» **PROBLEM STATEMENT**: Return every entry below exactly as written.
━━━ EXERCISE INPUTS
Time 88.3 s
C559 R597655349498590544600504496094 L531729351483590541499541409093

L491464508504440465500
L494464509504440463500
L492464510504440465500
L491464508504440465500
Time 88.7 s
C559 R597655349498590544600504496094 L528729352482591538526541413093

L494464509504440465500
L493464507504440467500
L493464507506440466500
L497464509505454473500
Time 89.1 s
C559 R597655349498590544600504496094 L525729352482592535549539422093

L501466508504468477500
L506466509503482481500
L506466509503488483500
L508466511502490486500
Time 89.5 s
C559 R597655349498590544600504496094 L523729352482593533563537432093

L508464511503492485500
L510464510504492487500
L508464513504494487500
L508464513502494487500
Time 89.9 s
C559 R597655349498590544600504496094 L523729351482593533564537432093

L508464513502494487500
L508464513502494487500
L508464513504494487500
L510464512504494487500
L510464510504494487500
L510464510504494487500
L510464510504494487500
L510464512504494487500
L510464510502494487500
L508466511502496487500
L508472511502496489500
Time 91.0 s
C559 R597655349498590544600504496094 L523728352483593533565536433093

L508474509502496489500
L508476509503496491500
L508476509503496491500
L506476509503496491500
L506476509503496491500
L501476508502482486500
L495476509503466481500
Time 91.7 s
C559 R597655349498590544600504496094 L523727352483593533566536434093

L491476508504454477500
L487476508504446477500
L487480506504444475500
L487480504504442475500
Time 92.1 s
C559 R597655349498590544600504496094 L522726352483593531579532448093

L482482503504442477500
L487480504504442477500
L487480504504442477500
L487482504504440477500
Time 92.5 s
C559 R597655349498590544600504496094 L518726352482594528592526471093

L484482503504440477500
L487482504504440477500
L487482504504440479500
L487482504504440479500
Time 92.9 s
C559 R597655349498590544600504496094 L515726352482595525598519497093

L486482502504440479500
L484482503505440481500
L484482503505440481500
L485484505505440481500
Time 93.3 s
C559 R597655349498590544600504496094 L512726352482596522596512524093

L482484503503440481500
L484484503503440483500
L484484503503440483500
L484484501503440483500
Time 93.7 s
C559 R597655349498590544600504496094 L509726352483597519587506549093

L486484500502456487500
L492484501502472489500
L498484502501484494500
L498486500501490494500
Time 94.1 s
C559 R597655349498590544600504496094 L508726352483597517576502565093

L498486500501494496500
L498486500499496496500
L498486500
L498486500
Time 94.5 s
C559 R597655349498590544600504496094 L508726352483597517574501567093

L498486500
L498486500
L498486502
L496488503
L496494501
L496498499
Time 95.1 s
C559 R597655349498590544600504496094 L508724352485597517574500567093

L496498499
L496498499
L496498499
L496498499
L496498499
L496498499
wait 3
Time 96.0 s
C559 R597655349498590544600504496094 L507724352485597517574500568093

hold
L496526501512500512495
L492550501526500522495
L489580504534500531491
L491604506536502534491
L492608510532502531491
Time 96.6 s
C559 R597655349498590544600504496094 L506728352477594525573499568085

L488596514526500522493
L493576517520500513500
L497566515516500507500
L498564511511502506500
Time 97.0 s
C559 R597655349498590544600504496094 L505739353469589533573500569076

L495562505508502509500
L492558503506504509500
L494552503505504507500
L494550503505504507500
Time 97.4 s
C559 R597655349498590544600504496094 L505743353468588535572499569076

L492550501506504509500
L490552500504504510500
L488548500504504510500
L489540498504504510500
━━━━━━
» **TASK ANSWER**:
Time 88.3 s
C559 R597655349498590544600504496094 L531729351483590541499541409093

L491464508504440465500
L494464509504440463500
L492464510504440465500
L491464508504440465500
Time 88.7 s
C559 R597655349498590544600504496094 L528729352482591538526541413093

L494464509504440465500
L493464507504440467500
L493464507506440466500
L497464509505454473500
Time 89.1 s
C559 R597655349498590544600504496094 L525729352482592535549539422093

L501466508504468477500
L506466509503482481500
L506466509503488483500
L508466511502490486500
Time 89.5 s
C559 R597655349498590544600504496094 L523729352482593533563537432093

L508464511503492485500
L510464510504492487500
L508464513504494487500
L508464513502494487500
Time 89.9 s
C559 R597655349498590544600504496094 L523729351482593533564537432093

L508464513502494487500
L508464513502494487500
L508464513504494487500
L510464512504494487500
L510464510504494487500
L510464510504494487500
L510464510504494487500
L510464512504494487500
L510464510502494487500
L508466511502496487500
L508472511502496489500
Time 91.0 s
C559 R597655349498590544600504496094 L523728352483593533565536433093

L508474509502496489500
L508476509503496491500
L508476509503496491500
L506476509503496491500
L506476509503496491500
L501476508502482486500
L495476509503466481500
Time 91.7 s
C559 R597655349498590544600504496094 L523727352483593533566536434093

L491476508504454477500
L487476508504446477500
L487480506504444475500
L487480504504442475500
Time 92.1 s
C559 R597655349498590544600504496094 L522726352483593531579532448093

L482482503504442477500
L487480504504442477500
L487480504504442477500
L487482504504440477500
Time 92.5 s
C559 R597655349498590544600504496094 L518726352482594528592526471093

L484482503504440477500
L487482504504440477500
L487482504504440479500
L487482504504440479500
Time 92.9 s
C559 R597655349498590544600504496094 L515726352482595525598519497093

L486482502504440479500
L484482503505440481500
L484482503505440481500
L485484505505440481500
Time 93.3 s
C559 R597655349498590544600504496094 L512726352482596522596512524093

L482484503503440481500
L484484503503440483500
L484484503503440483500
L484484501503440483500
Time 93.7 s
C559 R597655349498590544600504496094 L509726352483597519587506549093

L486484500502456487500
L492484501502472489500
L498484502501484494500
L498486500501490494500
Time 94.1 s
C559 R597655349498590544600504496094 L508726352483597517576502565093

L498486500501494496500
L498486500499496496500
L498486500
L498486500
Time 94.5 s
C559 R597655349498590544600504496094 L508726352483597517574501567093

L498486500
L498486500
L498486502
L496488503
L496494501
L496498499
Time 95.1 s
C559 R597655349498590544600504496094 L508724352485597517574500567093

L496498499
L496498499
L496498499
L496498499
L496498499
L496498499
wait 3
Time 96.0 s
C559 R597655349498590544600504496094 L507724352485597517574500568093

hold
L496526501512500512495
L492550501526500522495
L489580504534500531491
L491604506536502534491
L492608510532502531491
Time 96.6 s
C559 R597655349498590544600504496094 L506728352477594525573499568085

L488596514526500522493
L493576517520500513500
L497566515516500507500
L498564511511502506500
Time 97.0 s
C559 R597655349498590544600504496094 L505739353469589533573500569076

L495562505508502509500
L492558503506504509500
L494552503505504507500
L494550503505504507500
Time 97.4 s
C559 R597655349498590544600504496094 L505743353468588535572499569076

L492550501506504509500
L490552500504504510500
L488548500504504510500
L489540498504504510500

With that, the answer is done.